Guidance by Context
To clarify expectations, guidance is organized by context: clinical, research, educational, and administrative users. Each group faces different risks and regulatory requirements.
Each context includes clear instructions on:
- Permissible data types
- Approved AI platforms
- Required review and approval processes
Instructions include direct links to university policies, including the HIPAA Privacy Policy, Data Classification Standard, and the Security Planning Assessment process.
Key rules will be clearly stated:
- Non-clinical tools must never be used with PHI or for clinical decision-making.
- Any AI tool not covered by this guidance must undergo a Security Planning Assessment.
- Use that violates this guidance may be considered a breach of university policy.
DTS AI Review Process
The YNHHS Digital and Technology Solutions (DTS) team manages the Enterprise Healthcare AI Governance review process for the use of clinical AI tools across both Health Sciences IT and YNHHS to ensure they meet clinical, privacy, and security standards. In collaboration with clinical leadership, DTS actively evaluates AI solutions (both chat-based and other platforms) for clinical use.
Users with access to Yale University resources should also follow University guidance when using AI tools and AI agents.
For clinical AI use case implementations, please submit a ticket.

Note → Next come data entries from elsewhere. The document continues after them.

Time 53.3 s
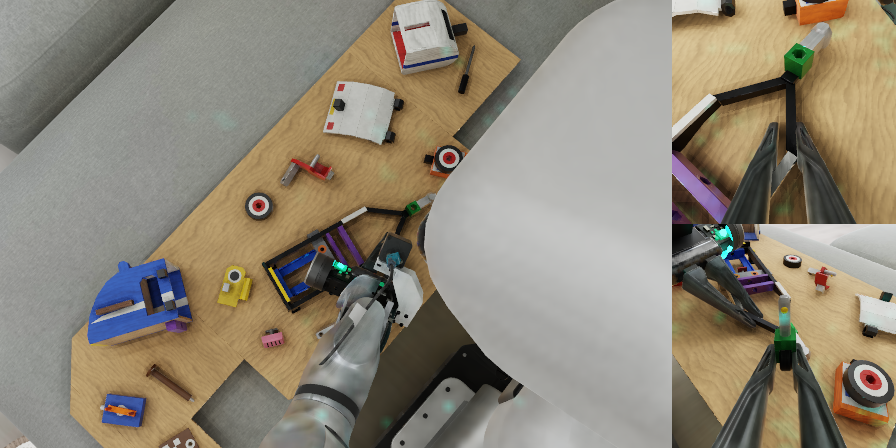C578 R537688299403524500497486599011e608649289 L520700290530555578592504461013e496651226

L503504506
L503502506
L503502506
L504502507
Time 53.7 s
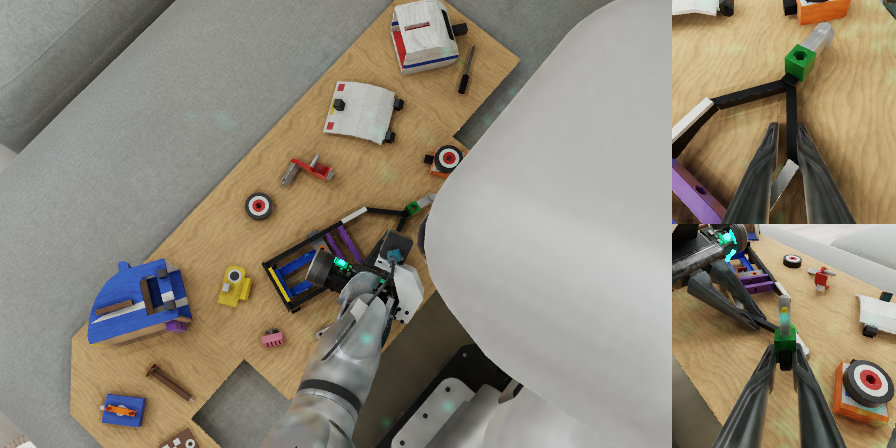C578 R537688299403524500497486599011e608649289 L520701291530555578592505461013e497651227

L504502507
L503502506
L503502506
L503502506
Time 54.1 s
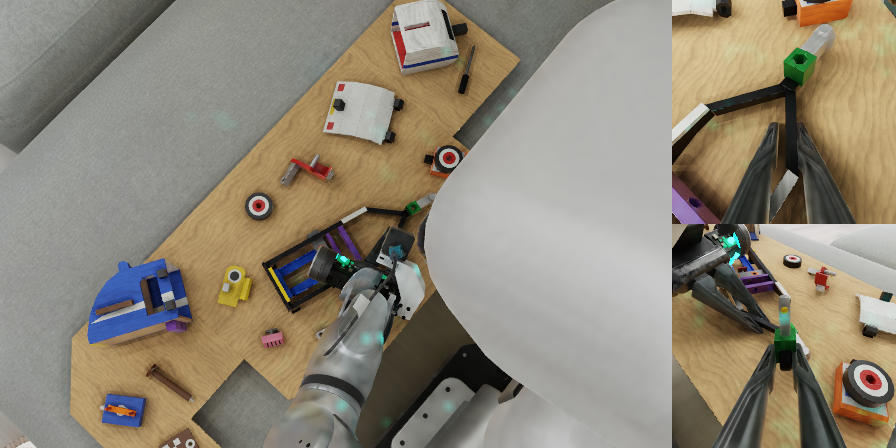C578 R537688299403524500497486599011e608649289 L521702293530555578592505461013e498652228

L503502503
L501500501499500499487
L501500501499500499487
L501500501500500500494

Incorporating AI Trust and Bias Frameworks
As part of this review process, DTS evaluates AI tools using established trust and bias mitigation processes derived from health system, government agency and professional society frameworks. The rapid development and integration of AI into clinical care, including predictive, generative, and emerging agentic tools, requires pragmatic, risk-proportionate approaches to the evaluation and monitoring of health care AI to ensure that AI adoption in health care is safe, effective, equitable, and sustainable, ultimately improving patient outcomes and supporting high-quality AI-enabled care. AI implementation includes local validation, bias assessment, and post-deployment monitoring. The evaluation addresses 3 phases: pre-deployment, implementation, and post-deployment, and 4 pragmatic guiding principles: strategic alignment, ethical evaluation, usefulness and effectiveness evaluation, and financial performance, to inform health system selection, validation, deployment, and actionable monitoring of AI tools.
By applying these frameworks during the approval process, the University and Health System help ensure that AI tools align with ethical standards and support safe, equitable use in sensitive health care and research settings.